Он присел на край кровати и кончиком ножа стал нервно ковырять ножку маленького ночного столика. Неужели он так и не вытравит в себе этих воспоминаний о солнечных лучах сквозь щели досок, об айве, гниющей среди длинно стелющейся травы, о пробуждении в закроме, о том, как он тер кулаками заспанные глаза под золотистым дождем половы? В такие минуты казалось, что все лучшее уже позади, теперь ему уж никогда не спрятаться за материнский фартук. Он увязал в своих множившихся грехах.
Чтобы хоть что-то скрыть, он быстро повернул ночной столик попорченной ножкой к стене. Потом лег в кровать.

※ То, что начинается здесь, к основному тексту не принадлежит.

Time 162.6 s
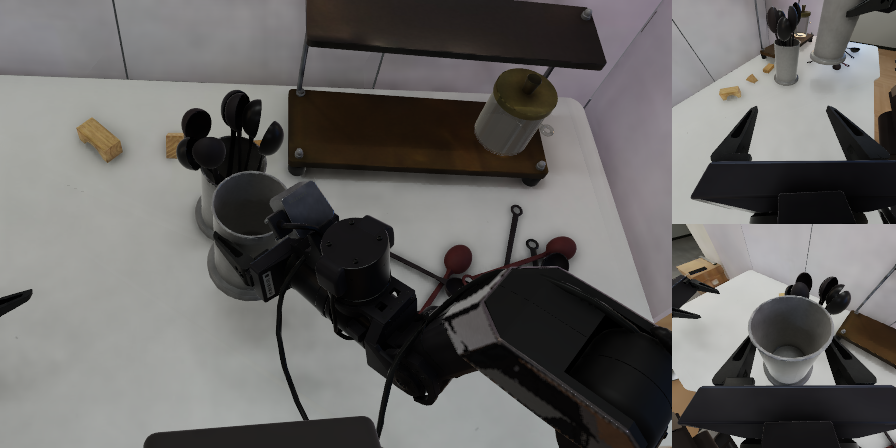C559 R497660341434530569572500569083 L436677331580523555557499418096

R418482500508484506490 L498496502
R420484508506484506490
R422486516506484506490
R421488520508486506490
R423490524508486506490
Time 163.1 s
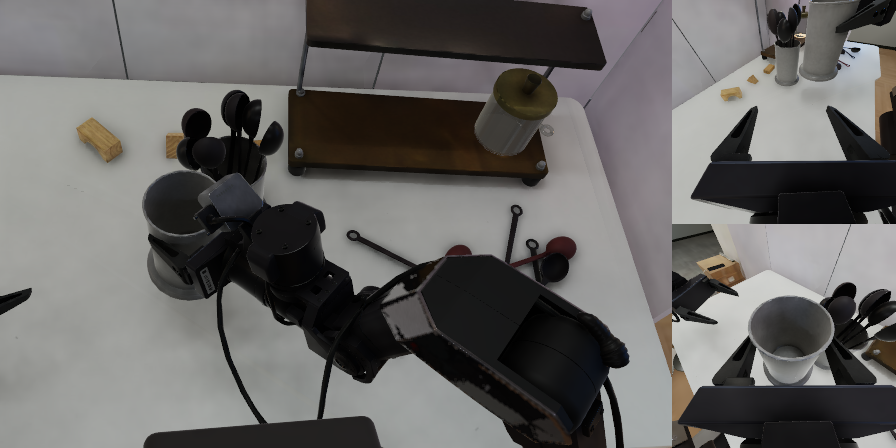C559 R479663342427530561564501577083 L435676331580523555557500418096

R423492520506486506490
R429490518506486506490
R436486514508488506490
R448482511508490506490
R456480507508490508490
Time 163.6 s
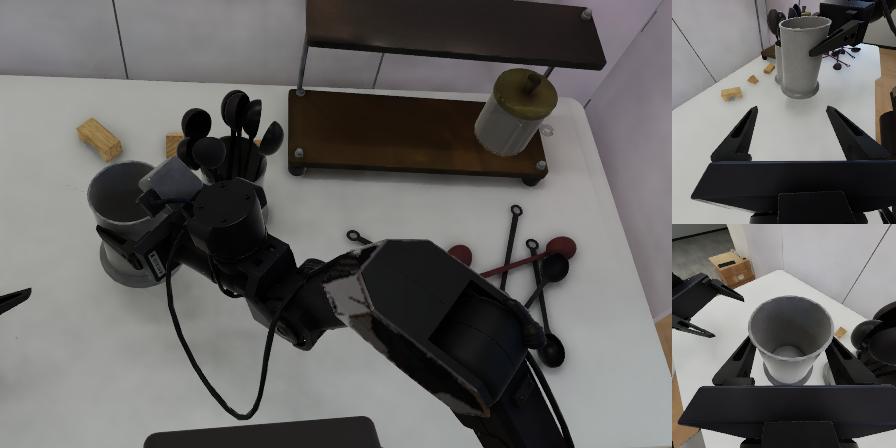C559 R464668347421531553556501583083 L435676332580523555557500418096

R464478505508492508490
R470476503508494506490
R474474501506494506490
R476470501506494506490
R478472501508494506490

Обычно он засыпал сразу же – к этому располагал весь дом. Но сегодня его неотвязно преследовал запах конского навоза и кони, которые с негромким ржаньем били копытами и закидывали длинные лоснящиеся шеи, готовясь ринуться вперед.

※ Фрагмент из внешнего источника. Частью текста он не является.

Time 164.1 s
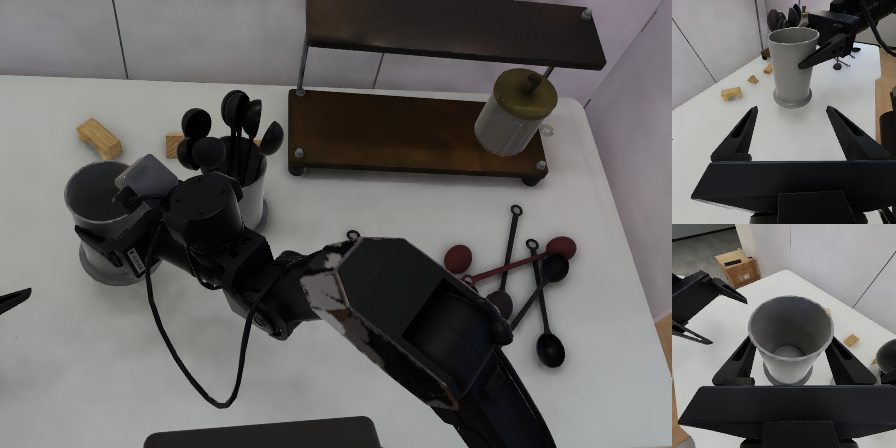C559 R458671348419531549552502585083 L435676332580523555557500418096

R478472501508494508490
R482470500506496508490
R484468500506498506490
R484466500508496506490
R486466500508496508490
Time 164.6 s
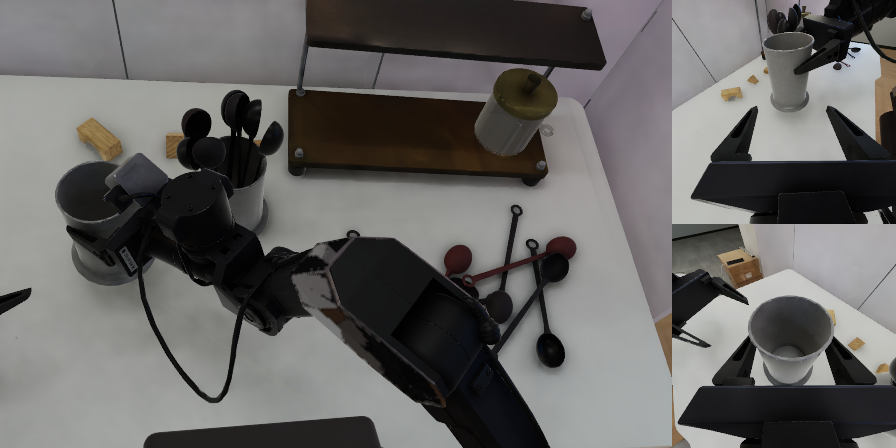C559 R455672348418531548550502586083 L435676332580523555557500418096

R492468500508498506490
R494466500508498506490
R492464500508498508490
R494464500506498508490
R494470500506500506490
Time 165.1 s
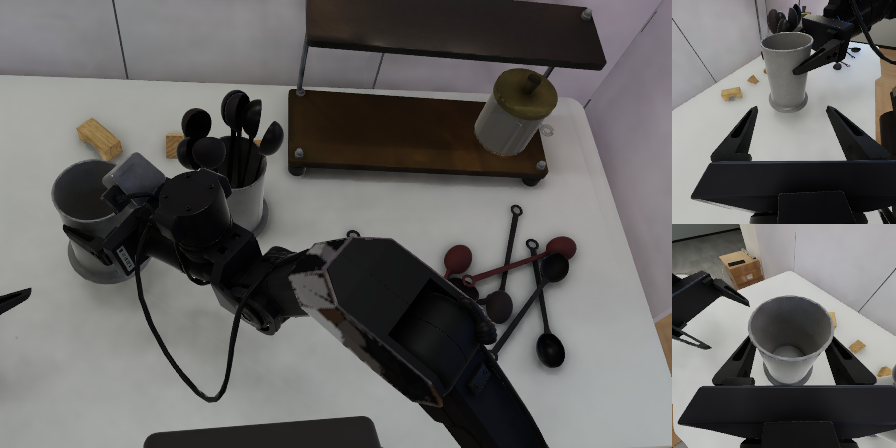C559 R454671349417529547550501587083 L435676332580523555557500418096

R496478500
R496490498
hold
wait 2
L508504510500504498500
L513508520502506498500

В воскресенье Рэю Паркеру захотелось поехать домой и увидеть лица своих домашних. Рано утром он сел в автобус. От Дьюрилгейской почты он пошел по дороге, и, казалось, все, что было по обе ее стороны, с ликованием и надеждой устремилось к самому заурядному, но настоящему дому Паркеров.

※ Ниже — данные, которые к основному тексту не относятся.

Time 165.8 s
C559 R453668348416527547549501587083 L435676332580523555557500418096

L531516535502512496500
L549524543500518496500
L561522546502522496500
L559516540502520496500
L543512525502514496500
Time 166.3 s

Сестра, расчесывавшая волосы у окна, выглянула с таким видом, будто она уже не верила в существование брата.
– Видишь, какой сюрприз, – сказал он, чтобы не выдать своего замешательства.
– Надеюсь, приятный, – сказала она, выбрасывая снятые с гребенки светлые волоски: они поплыли по воздуху и растворились в солнечном свете.
Тельма Паркер, теперь уже не девчонка, а девушка, умела прятать свою тайную жизнь в надежные уголки, и поэтому приезд брата ее скорее раздосадовал, чем взволновал. Она теперь носила колечко, такое маленькое, что дешевизна его не бросалась в глаза, и часто мылась, пудрила лицо, тщательно отглаживала лучшие свои блузки, и в конце концов ее чистоплотность и аккуратность стала для других гнетущей и даже оскорбительной. Но Тельма ходила опустив глаза и не знала, какое впечатление она производит на людей, да и не желала знать. Она была безучастна ко всему, кроме своих секретов, – только они ее и воодушевляли. Родители решили, что со следующего семестра она поедет в город учиться в Деловом колледже для девушек. Они испытывали к ней скорее уважительность, чем нежность. Они по-прежнему делали все, что им было положено, но одним глазом поглядывали на Тельму, робея перед ее безупречностью и равнодушием.
– Рэй приехал, – бросила Тельма, проходя с полотенцем через кухню.
Разве только одним своим лепестком она выразила досаду. Весь ее изящный облик напоминал камелию, не пышную, не расцветшую, а маленькую и тугую, зеленовато-белую, какие еще не срывают.
Вся семья слегка опешила от этого непредвиденного события. Мать, по воскресным утрам нарушавшая обычный распорядок, бездельничала в своих войлочных шлепанцах. Отец читал субботнюю газету и собирался заняться делом, нарочно отложенным на воскресенье, – запаять бидон; ему нравилось смотреть, как из-под паяльника течет сверкающий металл.
Но оба сказали:
– А, Рэй приехал.
Конечно, они любили своего сына – просто они были застигнуты врасплох. У матери от любви к нему перехватило горло, и быстрый спазм даже удивил ее своей силой. На этот раз она ему все выскажет, решила мать.